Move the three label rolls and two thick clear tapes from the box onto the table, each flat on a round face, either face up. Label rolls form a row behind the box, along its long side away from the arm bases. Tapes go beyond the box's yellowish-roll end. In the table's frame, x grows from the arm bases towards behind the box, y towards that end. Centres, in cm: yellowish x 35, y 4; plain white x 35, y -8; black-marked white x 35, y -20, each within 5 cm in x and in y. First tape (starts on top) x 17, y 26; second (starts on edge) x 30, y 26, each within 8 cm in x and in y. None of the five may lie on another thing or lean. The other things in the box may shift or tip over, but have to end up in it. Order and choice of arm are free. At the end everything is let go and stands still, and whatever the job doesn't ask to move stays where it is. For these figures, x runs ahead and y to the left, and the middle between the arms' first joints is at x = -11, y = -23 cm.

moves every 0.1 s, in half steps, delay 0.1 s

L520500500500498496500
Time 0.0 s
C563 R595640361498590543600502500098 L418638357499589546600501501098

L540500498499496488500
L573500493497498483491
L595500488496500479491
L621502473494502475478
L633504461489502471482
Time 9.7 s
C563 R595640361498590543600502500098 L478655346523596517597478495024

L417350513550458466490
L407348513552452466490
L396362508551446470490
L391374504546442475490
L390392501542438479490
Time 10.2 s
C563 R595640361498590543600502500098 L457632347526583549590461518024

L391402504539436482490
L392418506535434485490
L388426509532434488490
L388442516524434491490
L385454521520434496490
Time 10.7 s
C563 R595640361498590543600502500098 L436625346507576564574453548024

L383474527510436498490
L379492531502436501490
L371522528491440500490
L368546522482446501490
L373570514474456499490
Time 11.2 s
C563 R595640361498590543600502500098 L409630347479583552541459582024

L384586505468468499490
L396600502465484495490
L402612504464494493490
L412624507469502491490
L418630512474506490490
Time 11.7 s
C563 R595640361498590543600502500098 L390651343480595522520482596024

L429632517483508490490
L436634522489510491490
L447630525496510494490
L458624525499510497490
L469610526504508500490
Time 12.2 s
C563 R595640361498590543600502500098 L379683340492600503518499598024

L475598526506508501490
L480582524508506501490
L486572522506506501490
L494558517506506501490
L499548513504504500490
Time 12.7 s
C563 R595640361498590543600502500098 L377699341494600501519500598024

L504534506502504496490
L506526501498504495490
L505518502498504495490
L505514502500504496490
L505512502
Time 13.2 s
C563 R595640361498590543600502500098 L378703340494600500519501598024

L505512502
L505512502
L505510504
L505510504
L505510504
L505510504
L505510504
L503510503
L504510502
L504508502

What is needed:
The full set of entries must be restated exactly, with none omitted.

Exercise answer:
Move the three label rolls and two thick clear tapes from the box onto the table, each flat on a round face, either face up. Label rolls form a row behind the box, along its long side away from the arm bases. Tapes go beyond the box's yellowish-roll end. In the table's frame, x grows from the arm bases towards behind the box, y towards that end. Centres, in cm: yellowish x 35, y 4; plain white x 35, y -8; black-marked white x 35, y -20, each within 5 cm in x and in y. First tape (starts on top) x 17, y 26; second (starts on edge) x 30, y 26, each within 8 cm in x and in y. None of the five may lie on another thing or lean. The other things in the box may shift or tip over, but have to end up in it. Order and choice of arm are free. At the end everything is let go and stands still, and whatever the job doesn't ask to move stays where it is. For these figures, x runs ahead and y to the left, and the middle between the arms' first joints is at x = -11, y = -23 cm.

moves every 0.1 s, in half steps, delay 0.1 s

L520500500500498496500
Time 0.0 s
C563 R595640361498590543600502500098 L418638357499589546600501501098

L540500498499496488500
L573500493497498483491
L595500488496500479491
L621502473494502475478
L633504461489502471482
Time 9.7 s
C563 R595640361498590543600502500098 L478655346523596517597478495024

L417350513550458466490
L407348513552452466490
L396362508551446470490
L391374504546442475490
L390392501542438479490
Time 10.2 s
C563 R595640361498590543600502500098 L457632347526583549590461518024

L391402504539436482490
L392418506535434485490
L388426509532434488490
L388442516524434491490
L385454521520434496490
Time 10.7 s
C563 R595640361498590543600502500098 L436625346507576564574453548024

L383474527510436498490
L379492531502436501490
L371522528491440500490
L368546522482446501490
L373570514474456499490
Time 11.2 s
C563 R595640361498590543600502500098 L409630347479583552541459582024

L384586505468468499490
L396600502465484495490
L402612504464494493490
L412624507469502491490
L418630512474506490490
Time 11.7 s
C563 R595640361498590543600502500098 L390651343480595522520482596024

L429632517483508490490
L436634522489510491490
L447630525496510494490
L458624525499510497490
L469610526504508500490
Time 12.2 s
C563 R595640361498590543600502500098 L379683340492600503518499598024

L475598526506508501490
L480582524508506501490
L486572522506506501490
L494558517506506501490
L499548513504504500490
Time 12.7 s
C563 R595640361498590543600502500098 L377699341494600501519500598024

L504534506502504496490
L506526501498504495490
L505518502498504495490
L505514502500504496490
L505512502
Time 13.2 s
C563 R595640361498590543600502500098 L378703340494600500519501598024

L505512502
L505512502
L505510504
L505510504
L505510504
L505510504
L505510504
L503510503
L504510502
L504508502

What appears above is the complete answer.